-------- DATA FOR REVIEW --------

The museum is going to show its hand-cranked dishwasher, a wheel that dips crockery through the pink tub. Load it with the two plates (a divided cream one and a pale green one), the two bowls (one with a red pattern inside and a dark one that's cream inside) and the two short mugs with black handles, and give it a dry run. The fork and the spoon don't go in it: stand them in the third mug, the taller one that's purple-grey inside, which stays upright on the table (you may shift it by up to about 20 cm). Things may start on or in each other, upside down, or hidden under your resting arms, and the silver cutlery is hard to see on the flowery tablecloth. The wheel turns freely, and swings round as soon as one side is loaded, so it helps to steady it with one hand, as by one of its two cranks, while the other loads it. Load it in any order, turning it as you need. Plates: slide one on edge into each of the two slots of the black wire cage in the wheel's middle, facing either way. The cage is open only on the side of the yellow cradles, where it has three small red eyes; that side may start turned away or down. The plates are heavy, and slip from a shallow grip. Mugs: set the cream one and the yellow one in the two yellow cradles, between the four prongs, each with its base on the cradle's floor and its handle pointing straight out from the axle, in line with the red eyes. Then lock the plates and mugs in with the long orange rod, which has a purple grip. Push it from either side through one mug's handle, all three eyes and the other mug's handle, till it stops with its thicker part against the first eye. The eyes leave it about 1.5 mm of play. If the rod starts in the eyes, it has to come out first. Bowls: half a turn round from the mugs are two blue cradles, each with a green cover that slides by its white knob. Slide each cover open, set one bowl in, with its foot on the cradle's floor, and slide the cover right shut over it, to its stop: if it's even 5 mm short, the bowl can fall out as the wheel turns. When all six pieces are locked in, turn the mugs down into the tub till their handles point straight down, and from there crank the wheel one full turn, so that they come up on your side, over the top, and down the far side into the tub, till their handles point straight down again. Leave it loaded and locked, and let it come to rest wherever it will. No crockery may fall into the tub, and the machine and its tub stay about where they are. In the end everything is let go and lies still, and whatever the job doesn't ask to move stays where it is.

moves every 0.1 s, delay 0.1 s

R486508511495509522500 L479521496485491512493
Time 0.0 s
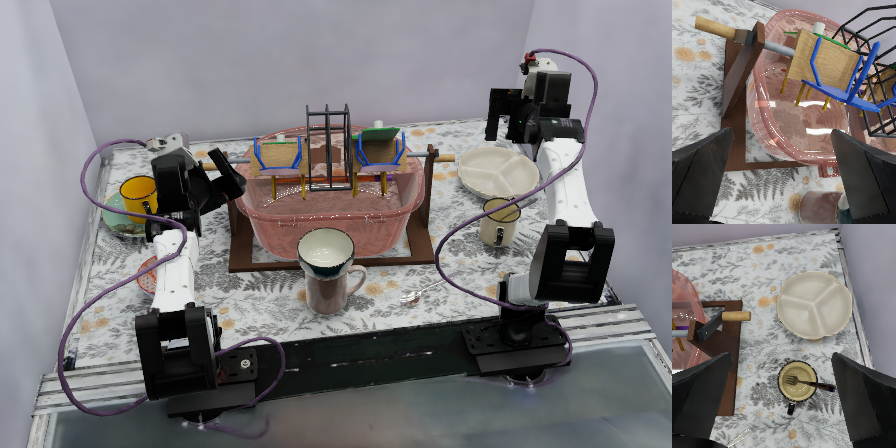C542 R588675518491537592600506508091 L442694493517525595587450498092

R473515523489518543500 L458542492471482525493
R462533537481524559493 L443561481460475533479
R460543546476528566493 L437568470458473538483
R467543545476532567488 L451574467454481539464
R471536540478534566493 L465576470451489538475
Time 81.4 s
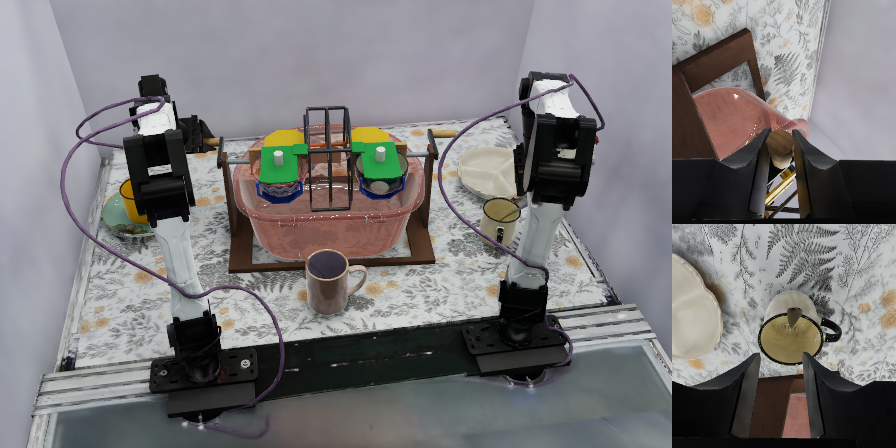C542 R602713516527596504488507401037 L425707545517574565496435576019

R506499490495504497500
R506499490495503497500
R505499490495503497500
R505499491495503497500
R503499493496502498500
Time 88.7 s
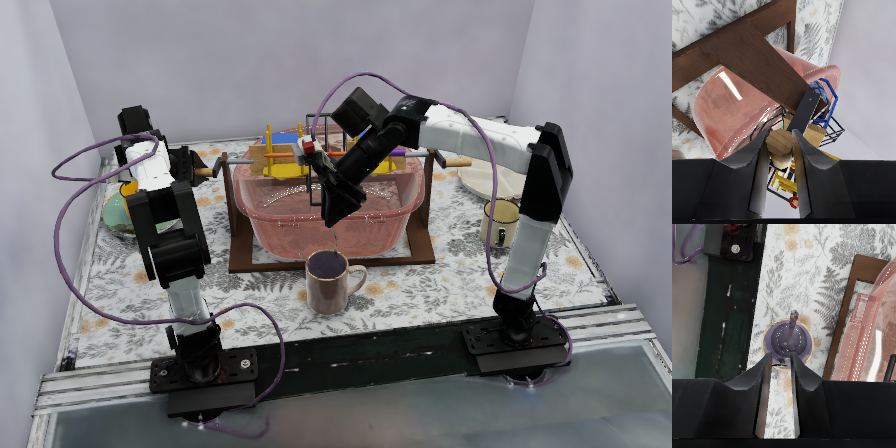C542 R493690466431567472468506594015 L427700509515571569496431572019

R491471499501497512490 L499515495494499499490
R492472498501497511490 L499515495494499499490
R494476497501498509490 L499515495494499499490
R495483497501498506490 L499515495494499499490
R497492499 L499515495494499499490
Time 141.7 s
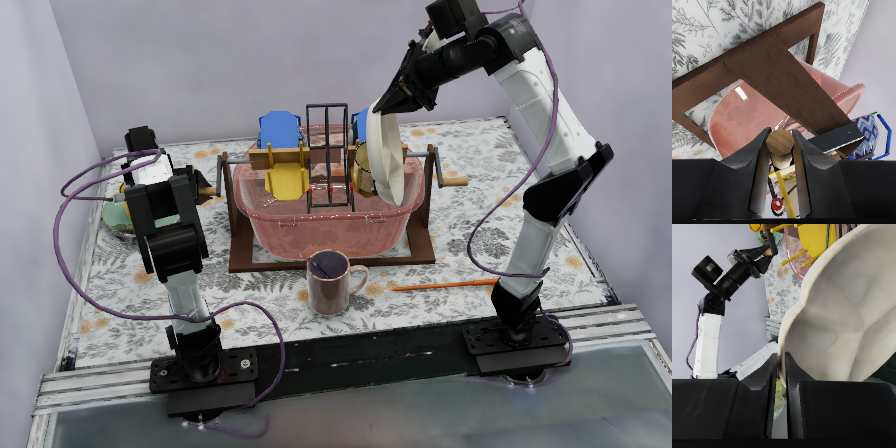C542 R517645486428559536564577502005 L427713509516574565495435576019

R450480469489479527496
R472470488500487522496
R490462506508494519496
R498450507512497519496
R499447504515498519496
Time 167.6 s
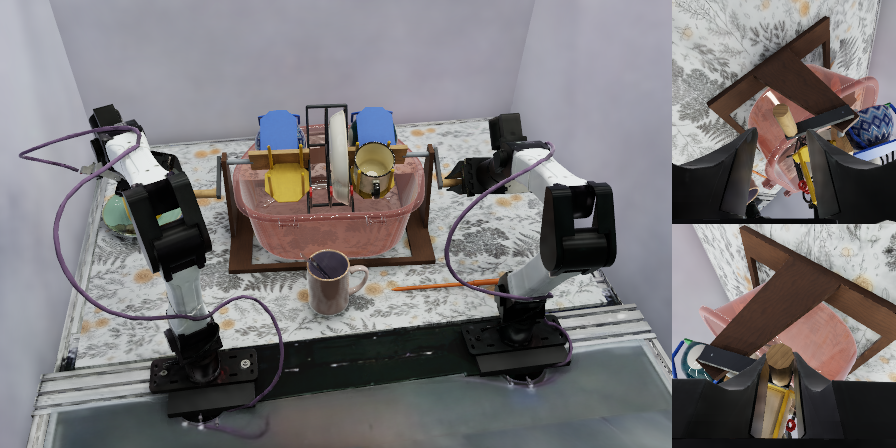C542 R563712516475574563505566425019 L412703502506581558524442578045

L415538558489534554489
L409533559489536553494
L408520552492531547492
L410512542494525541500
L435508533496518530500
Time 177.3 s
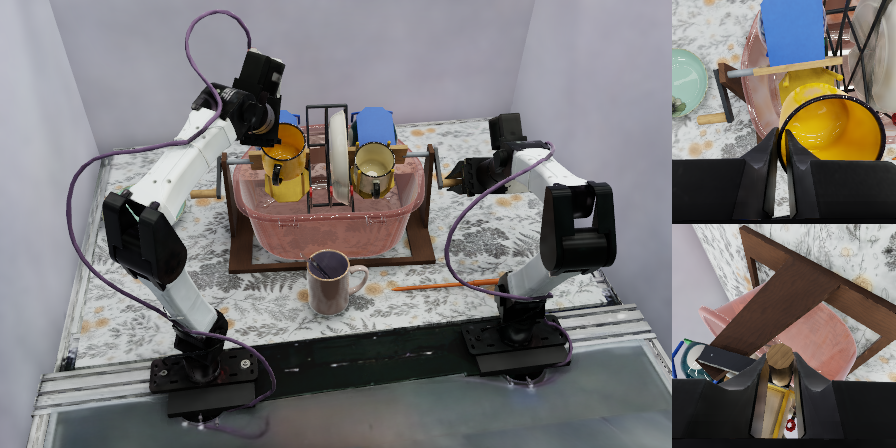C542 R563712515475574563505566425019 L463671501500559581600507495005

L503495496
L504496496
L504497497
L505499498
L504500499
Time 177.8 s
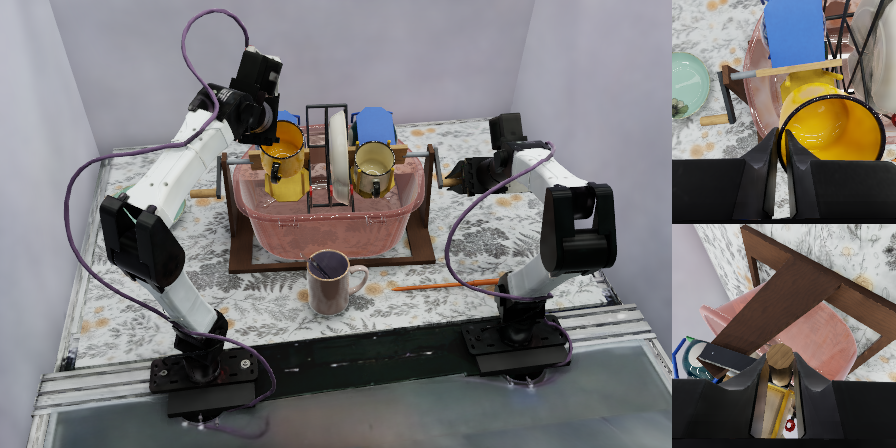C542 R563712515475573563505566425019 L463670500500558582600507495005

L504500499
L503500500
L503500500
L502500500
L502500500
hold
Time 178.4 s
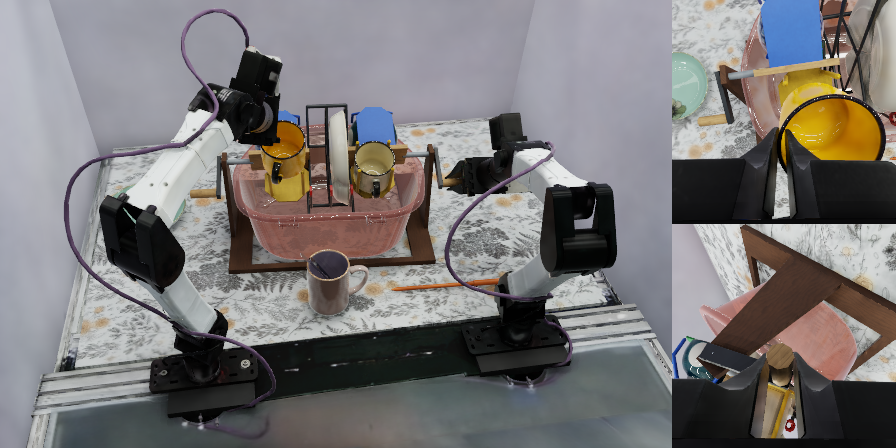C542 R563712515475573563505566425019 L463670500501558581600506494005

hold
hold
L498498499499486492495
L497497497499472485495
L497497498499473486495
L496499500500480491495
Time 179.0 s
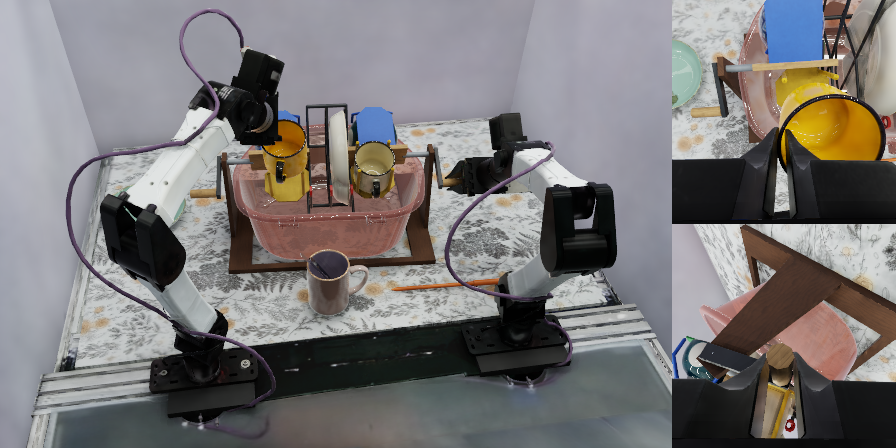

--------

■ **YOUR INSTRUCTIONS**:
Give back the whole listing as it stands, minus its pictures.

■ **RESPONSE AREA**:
The museum is going to show its hand-cranked dishwasher, a wheel that dips crockery through the pink tub. Load it with the two plates (a divided cream one and a pale green one), the two bowls (one with a red pattern inside and a dark one that's cream inside) and the two short mugs with black handles, and give it a dry run. The fork and the spoon don't go in it: stand them in the third mug, the taller one that's purple-grey inside, which stays upright on the table (you may shift it by up to about 20 cm). Things may start on or in each other, upside down, or hidden under your resting arms, and the silver cutlery is hard to see on the flowery tablecloth. The wheel turns freely, and swings round as soon as one side is loaded, so it helps to steady it with one hand, as by one of its two cranks, while the other loads it. Load it in any order, turning it as you need. Plates: slide one on edge into each of the two slots of the black wire cage in the wheel's middle, facing either way. The cage is open only on the side of the yellow cradles, where it has three small red eyes; that side may start turned away or down. The plates are heavy, and slip from a shallow grip. Mugs: set the cream one and the yellow one in the two yellow cradles, between the four prongs, each with its base on the cradle's floor and its handle pointing straight out from the axle, in line with the red eyes. Then lock the plates and mugs in with the long orange rod, which has a purple grip. Push it from either side through one mug's handle, all three eyes and the other mug's handle, till it stops with its thicker part against the first eye. The eyes leave it about 1.5 mm of play. If the rod starts in the eyes, it has to come out first. Bowls: half a turn round from the mugs are two blue cradles, each with a green cover that slides by its white knob. Slide each cover open, set one bowl in, with its foot on the cradle's floor, and slide the cover right shut over it, to its stop: if it's even 5 mm short, the bowl can fall out as the wheel turns. When all six pieces are locked in, turn the mugs down into the tub till their handles point straight down, and from there crank the wheel one full turn, so that they come up on your side, over the top, and down the far side into the tub, till their handles point straight down again. Leave it loaded and locked, and let it come to rest wherever it will. No crockery may fall into the tub, and the machine and its tub stay about where they are. In the end everything is let go and lies still, and whatever the job doesn't ask to move stays where it is.

moves every 0.1 s, delay 0.1 s

R486508511495509522500 L479521496485491512493
Time 0.0 s
C542 R588675518491537592600506508091 L442694493517525595587450498092

R473515523489518543500 L458542492471482525493
R462533537481524559493 L443561481460475533479
R460543546476528566493 L437568470458473538483
R467543545476532567488 L451574467454481539464
R471536540478534566493 L465576470451489538475
Time 81.4 s
C542 R602713516527596504488507401037 L425707545517574565496435576019

R506499490495504497500
R506499490495503497500
R505499490495503497500
R505499491495503497500
R503499493496502498500
Time 88.7 s
C542 R493690466431567472468506594015 L427700509515571569496431572019

R491471499501497512490 L499515495494499499490
R492472498501497511490 L499515495494499499490
R494476497501498509490 L499515495494499499490
R495483497501498506490 L499515495494499499490
R497492499 L499515495494499499490
Time 141.7 s
C542 R517645486428559536564577502005 L427713509516574565495435576019

R450480469489479527496
R472470488500487522496
R490462506508494519496
R498450507512497519496
R499447504515498519496
Time 167.6 s
C542 R563712516475574563505566425019 L412703502506581558524442578045

L415538558489534554489
L409533559489536553494
L408520552492531547492
L410512542494525541500
L435508533496518530500
Time 177.3 s
C542 R563712515475574563505566425019 L463671501500559581600507495005

L503495496
L504496496
L504497497
L505499498
L504500499
Time 177.8 s
C542 R563712515475573563505566425019 L463670500500558582600507495005

L504500499
L503500500
L503500500
L502500500
L502500500
hold
Time 178.4 s
C542 R563712515475573563505566425019 L463670500501558581600506494005

hold
hold
L498498499499486492495
L497497497499472485495
L497497498499473486495
L496499500500480491495
Time 179.0 s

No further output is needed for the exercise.